= Capital punishment in Puerto Rico =

Capital punishment in Puerto Rico, an unincorporated territory of the United States, is abolished. However, a number of people were executed in the territory before abolition. A person who commits a federal crime in Puerto Rico can receive the death penalty.

==History==
From the 16th century until 1898, Puerto Rico was a part of the Spanish Empire. The number of people executed in Puerto Rico by the Spanish authorities is: 289 in the 16th century, 70 in the 17th century, 44 in the 18th century and 144 in the 19th century.

As a result of the Spanish–American War, Puerto Rico became U.S. territory. 27 people were executed under American administration during the 20th century. The authorized method of execution was hanging, although in 1900, the American military authorities executed at least five convicted murderers using the garrotte method that was a legacy of Spanish rule.

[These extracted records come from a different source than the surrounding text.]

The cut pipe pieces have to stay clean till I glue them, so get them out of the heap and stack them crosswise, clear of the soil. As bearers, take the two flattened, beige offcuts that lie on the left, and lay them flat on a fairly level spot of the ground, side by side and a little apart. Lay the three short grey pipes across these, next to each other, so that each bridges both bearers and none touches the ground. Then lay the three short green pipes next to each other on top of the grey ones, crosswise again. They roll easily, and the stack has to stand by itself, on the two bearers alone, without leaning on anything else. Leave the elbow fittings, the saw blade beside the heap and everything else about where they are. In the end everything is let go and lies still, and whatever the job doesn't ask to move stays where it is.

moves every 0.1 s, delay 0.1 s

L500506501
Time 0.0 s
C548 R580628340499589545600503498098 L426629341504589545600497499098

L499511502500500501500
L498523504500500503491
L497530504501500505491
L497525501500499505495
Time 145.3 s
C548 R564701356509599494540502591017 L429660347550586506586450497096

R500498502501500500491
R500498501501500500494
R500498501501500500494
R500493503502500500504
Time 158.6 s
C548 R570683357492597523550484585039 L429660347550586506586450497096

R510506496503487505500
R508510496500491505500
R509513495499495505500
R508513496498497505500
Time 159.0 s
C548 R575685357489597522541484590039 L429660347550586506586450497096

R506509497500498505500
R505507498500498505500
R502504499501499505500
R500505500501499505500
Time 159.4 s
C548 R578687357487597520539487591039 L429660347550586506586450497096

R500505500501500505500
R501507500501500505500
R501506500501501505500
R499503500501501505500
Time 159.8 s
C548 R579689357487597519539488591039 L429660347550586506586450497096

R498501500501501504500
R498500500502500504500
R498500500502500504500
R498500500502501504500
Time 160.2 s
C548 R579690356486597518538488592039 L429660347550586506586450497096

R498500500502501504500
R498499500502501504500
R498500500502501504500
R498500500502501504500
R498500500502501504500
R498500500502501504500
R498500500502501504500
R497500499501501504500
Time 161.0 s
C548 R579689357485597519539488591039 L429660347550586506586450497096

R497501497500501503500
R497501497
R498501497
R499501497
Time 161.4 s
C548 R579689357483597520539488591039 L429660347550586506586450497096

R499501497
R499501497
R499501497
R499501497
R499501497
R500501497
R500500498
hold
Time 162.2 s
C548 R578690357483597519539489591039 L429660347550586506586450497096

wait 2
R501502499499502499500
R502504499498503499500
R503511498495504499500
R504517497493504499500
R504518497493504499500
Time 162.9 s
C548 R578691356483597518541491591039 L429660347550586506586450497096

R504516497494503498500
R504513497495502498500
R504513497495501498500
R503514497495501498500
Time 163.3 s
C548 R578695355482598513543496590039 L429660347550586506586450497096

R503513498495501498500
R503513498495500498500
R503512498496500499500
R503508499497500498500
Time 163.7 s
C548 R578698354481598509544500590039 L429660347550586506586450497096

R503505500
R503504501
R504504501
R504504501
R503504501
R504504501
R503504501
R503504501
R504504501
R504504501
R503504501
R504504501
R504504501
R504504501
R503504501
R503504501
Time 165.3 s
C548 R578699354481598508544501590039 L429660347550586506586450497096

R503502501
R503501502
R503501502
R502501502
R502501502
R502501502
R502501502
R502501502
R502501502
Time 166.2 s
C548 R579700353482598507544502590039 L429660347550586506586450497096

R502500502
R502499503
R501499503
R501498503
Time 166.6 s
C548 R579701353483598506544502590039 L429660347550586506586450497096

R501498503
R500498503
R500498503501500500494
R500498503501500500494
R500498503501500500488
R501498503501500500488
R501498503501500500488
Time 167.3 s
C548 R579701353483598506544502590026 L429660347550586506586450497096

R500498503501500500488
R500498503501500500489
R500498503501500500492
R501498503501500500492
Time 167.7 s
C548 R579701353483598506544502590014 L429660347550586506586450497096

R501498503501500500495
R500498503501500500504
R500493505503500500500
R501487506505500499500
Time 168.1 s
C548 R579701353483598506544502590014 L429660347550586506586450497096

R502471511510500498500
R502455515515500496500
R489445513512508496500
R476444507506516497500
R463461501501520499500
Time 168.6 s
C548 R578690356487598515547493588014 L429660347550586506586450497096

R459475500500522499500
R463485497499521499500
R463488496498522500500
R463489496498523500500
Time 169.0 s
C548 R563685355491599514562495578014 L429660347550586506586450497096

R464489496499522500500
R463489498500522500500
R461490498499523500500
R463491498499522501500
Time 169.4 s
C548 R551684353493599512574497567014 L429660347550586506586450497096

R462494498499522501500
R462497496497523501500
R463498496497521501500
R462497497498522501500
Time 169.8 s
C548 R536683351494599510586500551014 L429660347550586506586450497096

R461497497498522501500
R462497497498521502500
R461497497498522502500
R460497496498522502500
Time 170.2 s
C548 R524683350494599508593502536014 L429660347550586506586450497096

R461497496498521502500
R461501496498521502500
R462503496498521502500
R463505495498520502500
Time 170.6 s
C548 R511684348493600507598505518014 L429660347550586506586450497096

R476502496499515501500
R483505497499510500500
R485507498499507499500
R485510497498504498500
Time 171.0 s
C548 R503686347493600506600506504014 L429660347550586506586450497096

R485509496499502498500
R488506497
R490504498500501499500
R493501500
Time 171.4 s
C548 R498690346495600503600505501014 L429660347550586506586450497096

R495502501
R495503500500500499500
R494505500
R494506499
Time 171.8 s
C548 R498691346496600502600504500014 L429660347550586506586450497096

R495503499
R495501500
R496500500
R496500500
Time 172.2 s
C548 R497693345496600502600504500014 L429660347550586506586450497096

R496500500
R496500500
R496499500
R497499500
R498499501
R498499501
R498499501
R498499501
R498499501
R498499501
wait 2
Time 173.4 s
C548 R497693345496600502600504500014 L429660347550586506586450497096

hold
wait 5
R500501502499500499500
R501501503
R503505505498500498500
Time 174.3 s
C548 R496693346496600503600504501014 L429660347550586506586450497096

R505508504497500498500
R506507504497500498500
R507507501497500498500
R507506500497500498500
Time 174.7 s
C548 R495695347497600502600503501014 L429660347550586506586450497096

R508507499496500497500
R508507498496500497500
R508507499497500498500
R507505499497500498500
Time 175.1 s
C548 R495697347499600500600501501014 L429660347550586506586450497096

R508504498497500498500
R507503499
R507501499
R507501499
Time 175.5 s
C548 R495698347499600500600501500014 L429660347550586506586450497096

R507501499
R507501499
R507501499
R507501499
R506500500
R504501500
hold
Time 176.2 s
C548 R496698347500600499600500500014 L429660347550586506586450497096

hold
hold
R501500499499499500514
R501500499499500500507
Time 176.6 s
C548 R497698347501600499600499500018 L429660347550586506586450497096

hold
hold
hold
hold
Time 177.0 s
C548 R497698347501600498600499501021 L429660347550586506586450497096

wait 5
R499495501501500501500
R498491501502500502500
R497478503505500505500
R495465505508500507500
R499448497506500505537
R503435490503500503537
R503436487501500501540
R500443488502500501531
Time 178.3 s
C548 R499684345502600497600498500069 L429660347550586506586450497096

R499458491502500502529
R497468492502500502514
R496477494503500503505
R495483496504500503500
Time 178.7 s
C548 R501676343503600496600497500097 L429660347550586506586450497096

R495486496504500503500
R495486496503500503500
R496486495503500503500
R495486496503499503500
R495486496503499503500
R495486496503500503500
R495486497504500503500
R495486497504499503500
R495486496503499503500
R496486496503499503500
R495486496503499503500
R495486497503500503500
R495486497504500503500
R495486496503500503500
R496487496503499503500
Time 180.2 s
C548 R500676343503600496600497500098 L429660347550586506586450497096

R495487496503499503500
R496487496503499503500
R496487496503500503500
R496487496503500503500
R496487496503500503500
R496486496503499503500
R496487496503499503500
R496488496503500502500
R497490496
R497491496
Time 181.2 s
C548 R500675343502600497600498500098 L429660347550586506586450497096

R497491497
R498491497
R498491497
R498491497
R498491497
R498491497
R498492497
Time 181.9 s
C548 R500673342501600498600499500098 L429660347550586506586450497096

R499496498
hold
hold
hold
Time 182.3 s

Two men, Arocho y Clemente (Carlos Arocho Guzmán and Jacinto Clemente Echevarría) were sentenced for the rape and murder of a 13-year-old girl. At the time, it was one of the worst crimes in the annals of Puerto Rico crime history. The death penalty sentence on Arocho was appealed and made its way to the U.S. Supreme Court, only to be upheld. They were both hanged on June 27, 1927.

The last person executed in Puerto Rico was Pascual Ramos, hanged for murder in 1927. Two years later, in 1929, the Legislative Assembly of Puerto Rico abolished capital punishment. The Puerto Rico's constitution expressly states that "The death penalty shall not exist."

Despite these provisions, the death penalty can and has been sought for federal crimes committed in Puerto Rico. This has been done under the federal government jurisdiction, for people tried and convicted in federal court.